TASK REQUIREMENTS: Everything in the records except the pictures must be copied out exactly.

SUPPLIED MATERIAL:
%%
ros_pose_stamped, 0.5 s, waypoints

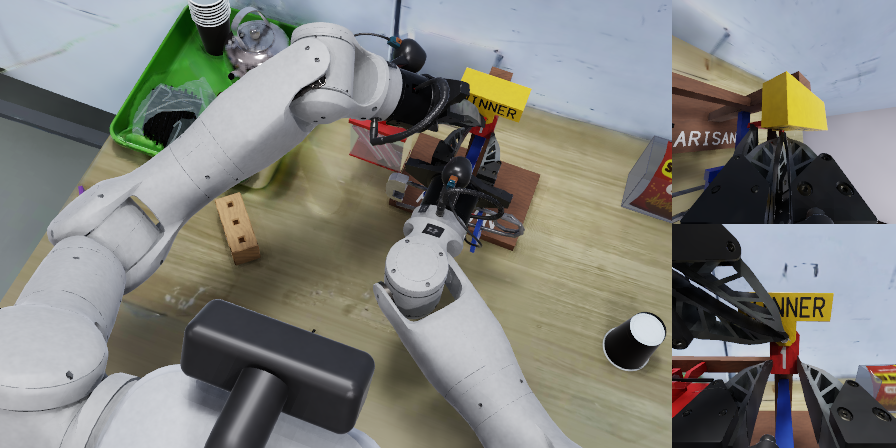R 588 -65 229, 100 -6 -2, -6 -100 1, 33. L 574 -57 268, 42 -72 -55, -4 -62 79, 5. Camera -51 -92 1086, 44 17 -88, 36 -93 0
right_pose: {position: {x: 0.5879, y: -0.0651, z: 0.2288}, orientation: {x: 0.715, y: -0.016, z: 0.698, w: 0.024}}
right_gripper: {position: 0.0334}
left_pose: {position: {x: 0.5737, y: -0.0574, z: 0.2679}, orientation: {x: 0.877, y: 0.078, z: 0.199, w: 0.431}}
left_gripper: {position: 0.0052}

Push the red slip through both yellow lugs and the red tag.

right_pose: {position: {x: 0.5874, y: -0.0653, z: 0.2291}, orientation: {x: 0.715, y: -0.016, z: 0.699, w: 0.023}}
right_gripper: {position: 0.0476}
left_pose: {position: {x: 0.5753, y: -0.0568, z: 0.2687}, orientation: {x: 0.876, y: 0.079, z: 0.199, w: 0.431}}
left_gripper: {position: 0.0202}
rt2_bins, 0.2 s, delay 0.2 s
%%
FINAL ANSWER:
ros_pose_stamped, 0.5 s, waypoints

R 588 -65 229, 100 -6 -2, -6 -100 1, 33. L 574 -57 268, 42 -72 -55, -4 -62 79, 5. Camera -51 -92 1086, 44 17 -88, 36 -93 0
right_pose: {position: {x: 0.5879, y: -0.0651, z: 0.2288}, orientation: {x: 0.715, y: -0.016, z: 0.698, w: 0.024}}
right_gripper: {position: 0.0334}
left_pose: {position: {x: 0.5737, y: -0.0574, z: 0.2679}, orientation: {x: 0.877, y: 0.078, z: 0.199, w: 0.431}}
left_gripper: {position: 0.0052}

Push the red slip through both yellow lugs and the red tag.

right_pose: {position: {x: 0.5874, y: -0.0653, z: 0.2291}, orientation: {x: 0.715, y: -0.016, z: 0.699, w: 0.023}}
right_gripper: {position: 0.0476}
left_pose: {position: {x: 0.5753, y: -0.0568, z: 0.2687}, orientation: {x: 0.876, y: 0.079, z: 0.199, w: 0.431}}
left_gripper: {position: 0.0202}
rt2_bins, 0.2 s, delay 0.2 s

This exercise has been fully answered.